Emerging medical device cybersecurity regulations in China, Japan and Singapore
This session presents key aspects of emerging medical device cybersecurity regulations in China, Japan, and Singapore. The innovation of medical devices and their interconnectivity with healthcare systems and the internet has raised concerns over patient safety, data security, and the potential for cyberattacks. To address these issues, global regulatory bodies are implementing cybersecurity regulations. Cybersecurity regulations in the US and EU are still evolving, but they are comprehensive and cover a range of issues related to medical device cybersecurity. Medical device cybersecurity regulations are emerging in China, Japan, and Singapore and cover only limited requirements. The session will enable regulatory affairs professionals to identify and apply key cybersecurity regulations requirements for market authorization in China, Japan and Singapore.

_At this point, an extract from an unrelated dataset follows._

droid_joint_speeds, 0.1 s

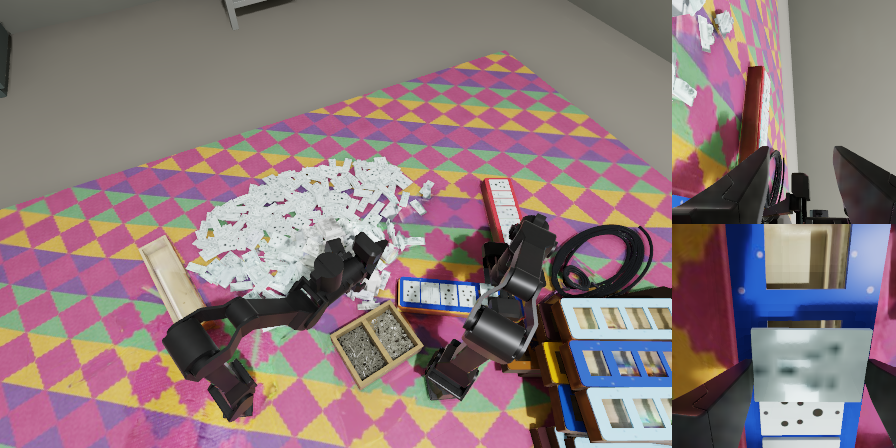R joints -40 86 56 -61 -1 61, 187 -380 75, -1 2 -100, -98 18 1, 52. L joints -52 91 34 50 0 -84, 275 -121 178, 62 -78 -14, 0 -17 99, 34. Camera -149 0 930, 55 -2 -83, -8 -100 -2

Regulatory Framework of Medical Devices using AI in China
This session will introduce China's regulations for AI medical devices. It will provide insights into the latest guidance and key considerations on AI medical devices from NMPA (National Medical Products Administration), focusing on definitions, classification criteria and lifecycle. Furthermore, topics such as continuous learning and explainability of AI medical devices will be discussed from a practical regulatory standpoint.
Learning Objectives:
- The participant will have the knowledge of definitions and classification rules of software as medical device and software used in medical devices in China and Japan. The participants will have a better understanding of the difference between the two types of software. Although it may differ in each case, the guidance and examples provided would help the participants accessing the products
- The participant will be able to identify medical device cybersecurity requirements for China, Japan and Singapore and how it compares to regulations in the US and EU, as well as the Future developments and implications as it relates to cybersecurity in medical devices.
- The participant will be able to describe the focus of each step in the AI medical device lifecycle according to China’s regulatory framework. The participant will be able to define if a software using AI is an AI Medical Device in China and to determine its risk class. In addition, the participant will be able to describe at least three key considerations when evaluating AI medical devices in China.